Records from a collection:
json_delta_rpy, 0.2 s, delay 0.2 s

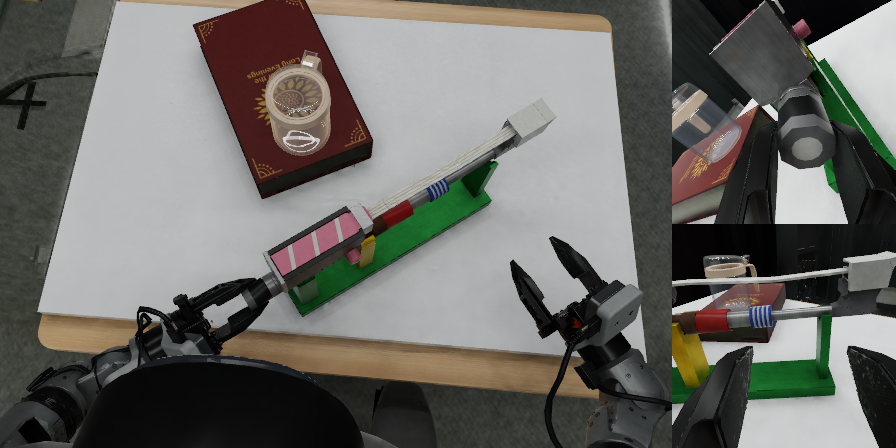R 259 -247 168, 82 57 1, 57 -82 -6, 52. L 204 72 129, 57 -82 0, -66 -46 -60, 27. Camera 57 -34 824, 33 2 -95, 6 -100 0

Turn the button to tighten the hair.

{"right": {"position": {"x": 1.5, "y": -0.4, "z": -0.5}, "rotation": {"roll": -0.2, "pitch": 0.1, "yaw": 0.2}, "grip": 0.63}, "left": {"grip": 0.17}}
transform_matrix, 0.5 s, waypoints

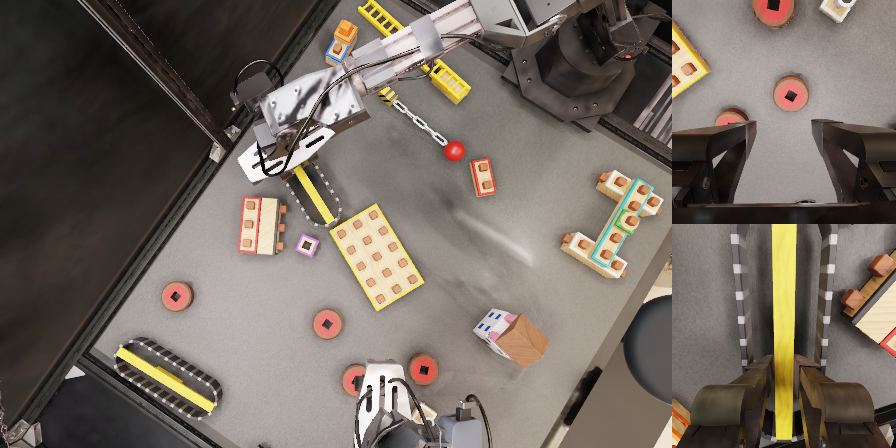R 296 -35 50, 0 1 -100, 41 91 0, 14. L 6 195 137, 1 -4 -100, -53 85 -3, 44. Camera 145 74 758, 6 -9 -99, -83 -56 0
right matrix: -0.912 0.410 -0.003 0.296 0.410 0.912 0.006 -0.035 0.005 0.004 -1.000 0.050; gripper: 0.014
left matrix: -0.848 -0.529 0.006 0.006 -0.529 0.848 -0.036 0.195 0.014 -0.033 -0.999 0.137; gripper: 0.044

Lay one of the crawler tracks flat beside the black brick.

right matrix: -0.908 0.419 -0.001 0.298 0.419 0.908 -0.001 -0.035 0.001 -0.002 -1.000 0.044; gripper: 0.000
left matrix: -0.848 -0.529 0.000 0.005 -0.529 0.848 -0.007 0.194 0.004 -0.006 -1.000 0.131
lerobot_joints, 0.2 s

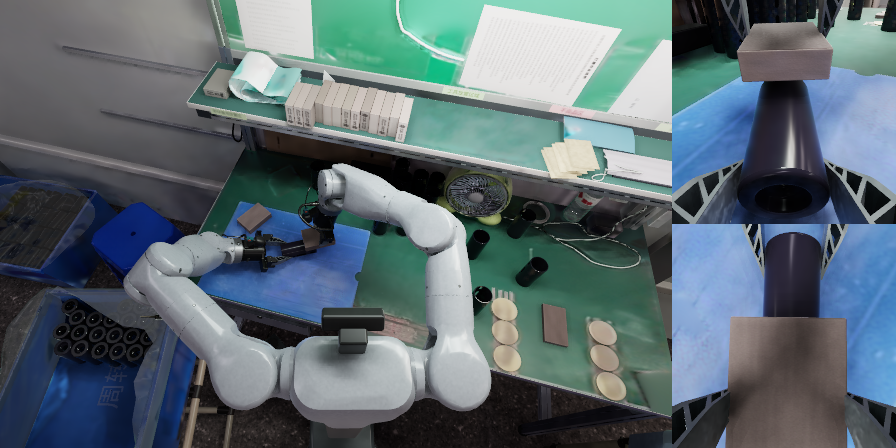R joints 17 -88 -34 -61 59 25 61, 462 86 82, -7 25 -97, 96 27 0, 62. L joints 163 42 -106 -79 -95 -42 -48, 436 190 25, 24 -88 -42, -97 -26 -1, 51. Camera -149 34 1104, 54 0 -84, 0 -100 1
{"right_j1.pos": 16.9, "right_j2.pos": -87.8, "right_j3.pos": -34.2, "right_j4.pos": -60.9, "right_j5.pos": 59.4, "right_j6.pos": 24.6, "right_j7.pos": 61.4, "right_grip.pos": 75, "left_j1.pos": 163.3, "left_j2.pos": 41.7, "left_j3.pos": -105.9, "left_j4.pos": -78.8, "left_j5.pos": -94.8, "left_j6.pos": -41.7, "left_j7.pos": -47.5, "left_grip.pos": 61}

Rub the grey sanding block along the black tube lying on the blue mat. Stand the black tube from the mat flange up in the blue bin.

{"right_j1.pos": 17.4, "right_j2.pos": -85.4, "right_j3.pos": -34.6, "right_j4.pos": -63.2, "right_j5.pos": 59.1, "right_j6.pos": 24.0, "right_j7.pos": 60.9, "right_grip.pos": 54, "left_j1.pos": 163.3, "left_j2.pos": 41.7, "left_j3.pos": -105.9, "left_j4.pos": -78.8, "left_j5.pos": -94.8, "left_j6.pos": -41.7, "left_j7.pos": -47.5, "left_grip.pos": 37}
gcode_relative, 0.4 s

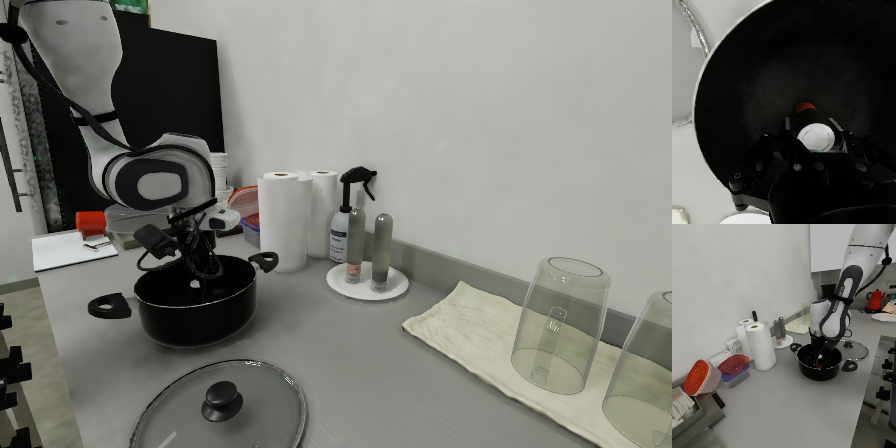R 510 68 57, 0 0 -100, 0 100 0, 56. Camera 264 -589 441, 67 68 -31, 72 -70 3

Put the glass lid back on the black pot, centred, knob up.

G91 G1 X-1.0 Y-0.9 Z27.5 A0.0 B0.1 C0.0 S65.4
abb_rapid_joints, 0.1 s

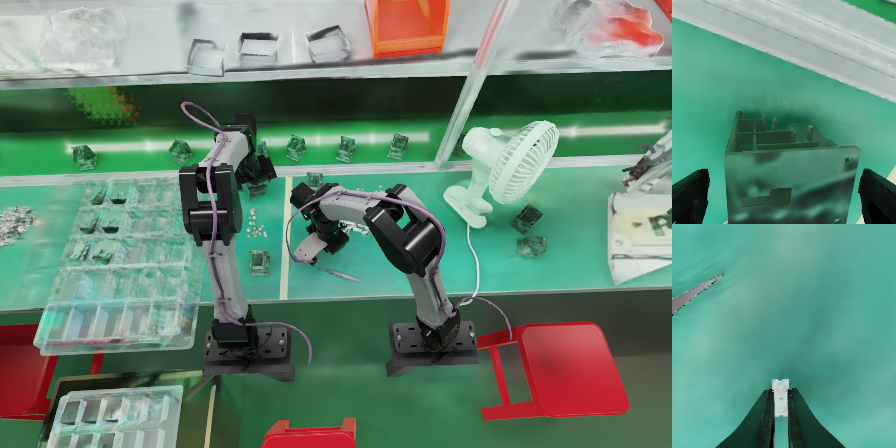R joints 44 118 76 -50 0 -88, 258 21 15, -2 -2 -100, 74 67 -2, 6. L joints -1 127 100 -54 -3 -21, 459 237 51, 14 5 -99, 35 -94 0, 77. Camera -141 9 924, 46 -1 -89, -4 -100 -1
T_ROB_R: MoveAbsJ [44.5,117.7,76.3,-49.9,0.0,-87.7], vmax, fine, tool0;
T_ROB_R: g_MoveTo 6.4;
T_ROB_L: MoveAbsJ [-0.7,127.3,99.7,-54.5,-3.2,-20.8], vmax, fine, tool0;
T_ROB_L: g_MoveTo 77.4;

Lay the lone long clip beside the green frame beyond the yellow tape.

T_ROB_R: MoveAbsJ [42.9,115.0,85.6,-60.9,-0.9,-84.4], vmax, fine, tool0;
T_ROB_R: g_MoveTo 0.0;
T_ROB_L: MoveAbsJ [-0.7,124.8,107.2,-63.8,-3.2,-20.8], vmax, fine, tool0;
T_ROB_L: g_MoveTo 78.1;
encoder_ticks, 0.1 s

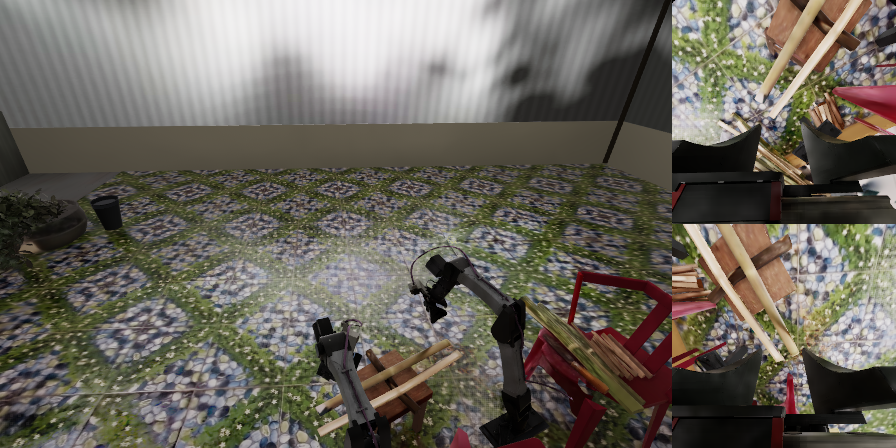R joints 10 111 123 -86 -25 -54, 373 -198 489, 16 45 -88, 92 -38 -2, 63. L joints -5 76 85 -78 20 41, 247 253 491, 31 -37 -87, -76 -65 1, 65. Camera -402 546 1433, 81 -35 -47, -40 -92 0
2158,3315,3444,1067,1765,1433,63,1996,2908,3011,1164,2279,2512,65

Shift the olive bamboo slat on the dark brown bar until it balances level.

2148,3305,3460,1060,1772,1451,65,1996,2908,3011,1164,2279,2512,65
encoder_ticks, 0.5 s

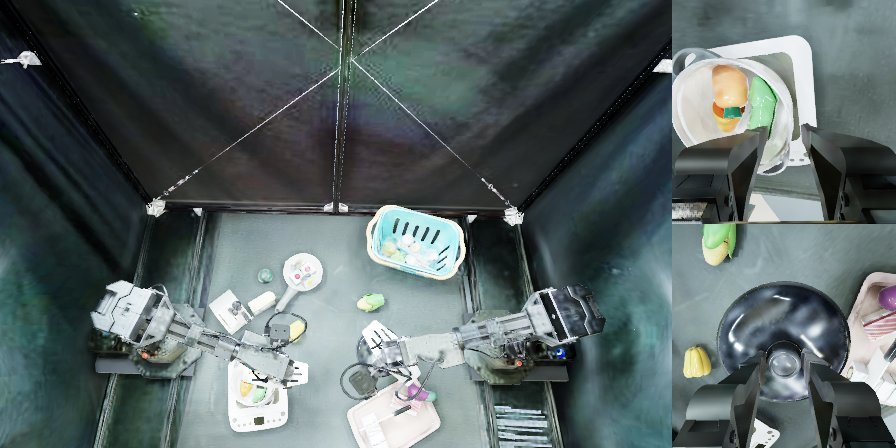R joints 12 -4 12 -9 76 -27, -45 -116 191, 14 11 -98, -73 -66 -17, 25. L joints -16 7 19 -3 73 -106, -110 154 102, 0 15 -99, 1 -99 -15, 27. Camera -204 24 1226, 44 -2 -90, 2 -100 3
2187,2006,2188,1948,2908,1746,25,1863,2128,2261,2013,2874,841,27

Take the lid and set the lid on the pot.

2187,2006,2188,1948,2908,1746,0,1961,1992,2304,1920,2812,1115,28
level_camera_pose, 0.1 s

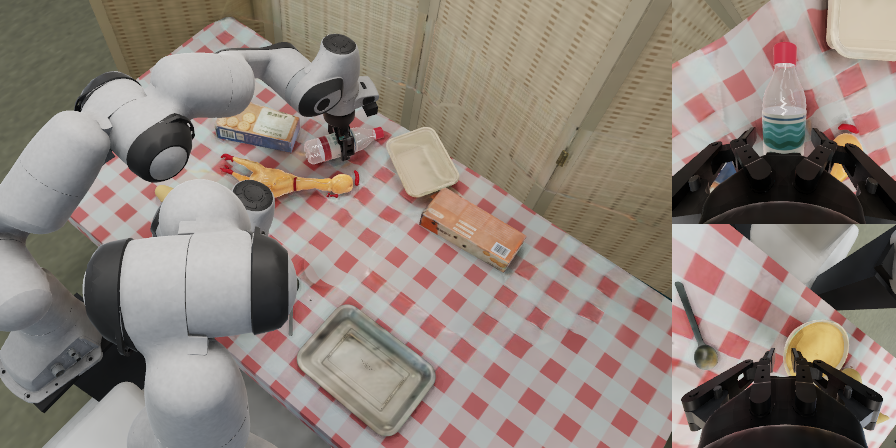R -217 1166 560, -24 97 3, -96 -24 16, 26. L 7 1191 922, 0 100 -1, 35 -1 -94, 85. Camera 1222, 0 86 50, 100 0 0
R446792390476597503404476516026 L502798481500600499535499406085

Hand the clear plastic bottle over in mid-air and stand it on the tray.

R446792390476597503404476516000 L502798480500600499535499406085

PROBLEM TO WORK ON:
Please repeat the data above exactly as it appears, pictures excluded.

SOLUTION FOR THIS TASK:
json_delta_rpy, 0.2 s, delay 0.2 s

R 259 -247 168, 82 57 1, 57 -82 -6, 52. L 204 72 129, 57 -82 0, -66 -46 -60, 27. Camera 57 -34 824, 33 2 -95, 6 -100 0

Turn the button to tighten the hair.

{"right": {"position": {"x": 1.5, "y": -0.4, "z": -0.5}, "rotation": {"roll": -0.2, "pitch": 0.1, "yaw": 0.2}, "grip": 0.63}, "left": {"grip": 0.17}}
transform_matrix, 0.5 s, waypoints

R 296 -35 50, 0 1 -100, 41 91 0, 14. L 6 195 137, 1 -4 -100, -53 85 -3, 44. Camera 145 74 758, 6 -9 -99, -83 -56 0
right matrix: -0.912 0.410 -0.003 0.296 0.410 0.912 0.006 -0.035 0.005 0.004 -1.000 0.050; gripper: 0.014
left matrix: -0.848 -0.529 0.006 0.006 -0.529 0.848 -0.036 0.195 0.014 -0.033 -0.999 0.137; gripper: 0.044

Lay one of the crawler tracks flat beside the black brick.

right matrix: -0.908 0.419 -0.001 0.298 0.419 0.908 -0.001 -0.035 0.001 -0.002 -1.000 0.044; gripper: 0.000
left matrix: -0.848 -0.529 0.000 0.005 -0.529 0.848 -0.007 0.194 0.004 -0.006 -1.000 0.131
lerobot_joints, 0.2 s

R joints 17 -88 -34 -61 59 25 61, 462 86 82, -7 25 -97, 96 27 0, 62. L joints 163 42 -106 -79 -95 -42 -48, 436 190 25, 24 -88 -42, -97 -26 -1, 51. Camera -149 34 1104, 54 0 -84, 0 -100 1
{"right_j1.pos": 16.9, "right_j2.pos": -87.8, "right_j3.pos": -34.2, "right_j4.pos": -60.9, "right_j5.pos": 59.4, "right_j6.pos": 24.6, "right_j7.pos": 61.4, "right_grip.pos": 75, "left_j1.pos": 163.3, "left_j2.pos": 41.7, "left_j3.pos": -105.9, "left_j4.pos": -78.8, "left_j5.pos": -94.8, "left_j6.pos": -41.7, "left_j7.pos": -47.5, "left_grip.pos": 61}

Rub the grey sanding block along the black tube lying on the blue mat. Stand the black tube from the mat flange up in the blue bin.

{"right_j1.pos": 17.4, "right_j2.pos": -85.4, "right_j3.pos": -34.6, "right_j4.pos": -63.2, "right_j5.pos": 59.1, "right_j6.pos": 24.0, "right_j7.pos": 60.9, "right_grip.pos": 54, "left_j1.pos": 163.3, "left_j2.pos": 41.7, "left_j3.pos": -105.9, "left_j4.pos": -78.8, "left_j5.pos": -94.8, "left_j6.pos": -41.7, "left_j7.pos": -47.5, "left_grip.pos": 37}
gcode_relative, 0.4 s

R 510 68 57, 0 0 -100, 0 100 0, 56. Camera 264 -589 441, 67 68 -31, 72 -70 3

Put the glass lid back on the black pot, centred, knob up.

G91 G1 X-1.0 Y-0.9 Z27.5 A0.0 B0.1 C0.0 S65.4
abb_rapid_joints, 0.1 s

R joints 44 118 76 -50 0 -88, 258 21 15, -2 -2 -100, 74 67 -2, 6. L joints -1 127 100 -54 -3 -21, 459 237 51, 14 5 -99, 35 -94 0, 77. Camera -141 9 924, 46 -1 -89, -4 -100 -1
T_ROB_R: MoveAbsJ [44.5,117.7,76.3,-49.9,0.0,-87.7], vmax, fine, tool0;
T_ROB_R: g_MoveTo 6.4;
T_ROB_L: MoveAbsJ [-0.7,127.3,99.7,-54.5,-3.2,-20.8], vmax, fine, tool0;
T_ROB_L: g_MoveTo 77.4;

Lay the lone long clip beside the green frame beyond the yellow tape.

T_ROB_R: MoveAbsJ [42.9,115.0,85.6,-60.9,-0.9,-84.4], vmax, fine, tool0;
T_ROB_R: g_MoveTo 0.0;
T_ROB_L: MoveAbsJ [-0.7,124.8,107.2,-63.8,-3.2,-20.8], vmax, fine, tool0;
T_ROB_L: g_MoveTo 78.1;
encoder_ticks, 0.1 s

R joints 10 111 123 -86 -25 -54, 373 -198 489, 16 45 -88, 92 -38 -2, 63. L joints -5 76 85 -78 20 41, 247 253 491, 31 -37 -87, -76 -65 1, 65. Camera -402 546 1433, 81 -35 -47, -40 -92 0
2158,3315,3444,1067,1765,1433,63,1996,2908,3011,1164,2279,2512,65

Shift the olive bamboo slat on the dark brown bar until it balances level.

2148,3305,3460,1060,1772,1451,65,1996,2908,3011,1164,2279,2512,65
encoder_ticks, 0.5 s

R joints 12 -4 12 -9 76 -27, -45 -116 191, 14 11 -98, -73 -66 -17, 25. L joints -16 7 19 -3 73 -106, -110 154 102, 0 15 -99, 1 -99 -15, 27. Camera -204 24 1226, 44 -2 -90, 2 -100 3
2187,2006,2188,1948,2908,1746,25,1863,2128,2261,2013,2874,841,27

Take the lid and set the lid on the pot.

2187,2006,2188,1948,2908,1746,0,1961,1992,2304,1920,2812,1115,28
level_camera_pose, 0.1 s

R -217 1166 560, -24 97 3, -96 -24 16, 26. L 7 1191 922, 0 100 -1, 35 -1 -94, 85. Camera 1222, 0 86 50, 100 0 0
R446792390476597503404476516026 L502798481500600499535499406085

Hand the clear plastic bottle over in mid-air and stand it on the tray.

R446792390476597503404476516000 L502798480500600499535499406085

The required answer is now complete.